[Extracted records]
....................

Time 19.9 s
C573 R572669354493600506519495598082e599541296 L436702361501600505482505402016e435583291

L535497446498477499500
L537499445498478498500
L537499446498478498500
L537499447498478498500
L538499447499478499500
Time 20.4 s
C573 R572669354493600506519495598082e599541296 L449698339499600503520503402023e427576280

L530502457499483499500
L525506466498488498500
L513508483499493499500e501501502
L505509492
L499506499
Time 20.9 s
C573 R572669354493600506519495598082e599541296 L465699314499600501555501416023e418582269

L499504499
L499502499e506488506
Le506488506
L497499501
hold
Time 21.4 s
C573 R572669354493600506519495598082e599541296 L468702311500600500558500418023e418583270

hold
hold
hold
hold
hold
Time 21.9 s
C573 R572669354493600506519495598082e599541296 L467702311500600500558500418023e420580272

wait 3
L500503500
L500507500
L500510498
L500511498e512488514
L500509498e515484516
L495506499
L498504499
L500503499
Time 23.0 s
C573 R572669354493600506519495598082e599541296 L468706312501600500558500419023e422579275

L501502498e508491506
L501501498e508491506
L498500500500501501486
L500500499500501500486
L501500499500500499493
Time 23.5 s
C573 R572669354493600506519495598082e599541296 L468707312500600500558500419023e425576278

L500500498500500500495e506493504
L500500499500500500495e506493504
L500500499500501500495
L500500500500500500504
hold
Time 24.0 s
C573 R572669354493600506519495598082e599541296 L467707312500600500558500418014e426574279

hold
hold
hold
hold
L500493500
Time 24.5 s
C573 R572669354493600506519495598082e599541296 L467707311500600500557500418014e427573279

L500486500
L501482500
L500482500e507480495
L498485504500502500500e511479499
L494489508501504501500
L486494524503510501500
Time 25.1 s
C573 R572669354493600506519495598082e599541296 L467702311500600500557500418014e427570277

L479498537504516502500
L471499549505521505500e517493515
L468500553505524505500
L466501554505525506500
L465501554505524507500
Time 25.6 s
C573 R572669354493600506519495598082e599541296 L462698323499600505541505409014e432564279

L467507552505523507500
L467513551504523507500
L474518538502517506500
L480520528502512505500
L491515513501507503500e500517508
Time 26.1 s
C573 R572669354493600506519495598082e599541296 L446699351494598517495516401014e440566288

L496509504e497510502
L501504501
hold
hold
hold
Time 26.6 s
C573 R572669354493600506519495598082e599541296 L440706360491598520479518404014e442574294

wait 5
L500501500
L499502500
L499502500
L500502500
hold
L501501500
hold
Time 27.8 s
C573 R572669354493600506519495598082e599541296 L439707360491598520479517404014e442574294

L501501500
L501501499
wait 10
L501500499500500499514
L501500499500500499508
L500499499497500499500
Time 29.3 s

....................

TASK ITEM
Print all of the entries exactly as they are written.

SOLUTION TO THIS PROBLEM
Time 19.9 s
C573 R572669354493600506519495598082e599541296 L436702361501600505482505402016e435583291

L535497446498477499500
L537499445498478498500
L537499446498478498500
L537499447498478498500
L538499447499478499500
Time 20.4 s
C573 R572669354493600506519495598082e599541296 L449698339499600503520503402023e427576280

L530502457499483499500
L525506466498488498500
L513508483499493499500e501501502
L505509492
L499506499
Time 20.9 s
C573 R572669354493600506519495598082e599541296 L465699314499600501555501416023e418582269

L499504499
L499502499e506488506
Le506488506
L497499501
hold
Time 21.4 s
C573 R572669354493600506519495598082e599541296 L468702311500600500558500418023e418583270

hold
hold
hold
hold
hold
Time 21.9 s
C573 R572669354493600506519495598082e599541296 L467702311500600500558500418023e420580272

wait 3
L500503500
L500507500
L500510498
L500511498e512488514
L500509498e515484516
L495506499
L498504499
L500503499
Time 23.0 s
C573 R572669354493600506519495598082e599541296 L468706312501600500558500419023e422579275

L501502498e508491506
L501501498e508491506
L498500500500501501486
L500500499500501500486
L501500499500500499493
Time 23.5 s
C573 R572669354493600506519495598082e599541296 L468707312500600500558500419023e425576278

L500500498500500500495e506493504
L500500499500500500495e506493504
L500500499500501500495
L500500500500500500504
hold
Time 24.0 s
C573 R572669354493600506519495598082e599541296 L467707312500600500558500418014e426574279

hold
hold
hold
hold
L500493500
Time 24.5 s
C573 R572669354493600506519495598082e599541296 L467707311500600500557500418014e427573279

L500486500
L501482500
L500482500e507480495
L498485504500502500500e511479499
L494489508501504501500
L486494524503510501500
Time 25.1 s
C573 R572669354493600506519495598082e599541296 L467702311500600500557500418014e427570277

L479498537504516502500
L471499549505521505500e517493515
L468500553505524505500
L466501554505525506500
L465501554505524507500
Time 25.6 s
C573 R572669354493600506519495598082e599541296 L462698323499600505541505409014e432564279

L467507552505523507500
L467513551504523507500
L474518538502517506500
L480520528502512505500
L491515513501507503500e500517508
Time 26.1 s
C573 R572669354493600506519495598082e599541296 L446699351494598517495516401014e440566288

L496509504e497510502
L501504501
hold
hold
hold
Time 26.6 s
C573 R572669354493600506519495598082e599541296 L440706360491598520479518404014e442574294

wait 5
L500501500
L499502500
L499502500
L500502500
hold
L501501500
hold
Time 27.8 s
C573 R572669354493600506519495598082e599541296 L439707360491598520479517404014e442574294

L501501500
L501501499
wait 10
L501500499500500499514
L501500499500500499508
L500499499497500499500
Time 29.3 s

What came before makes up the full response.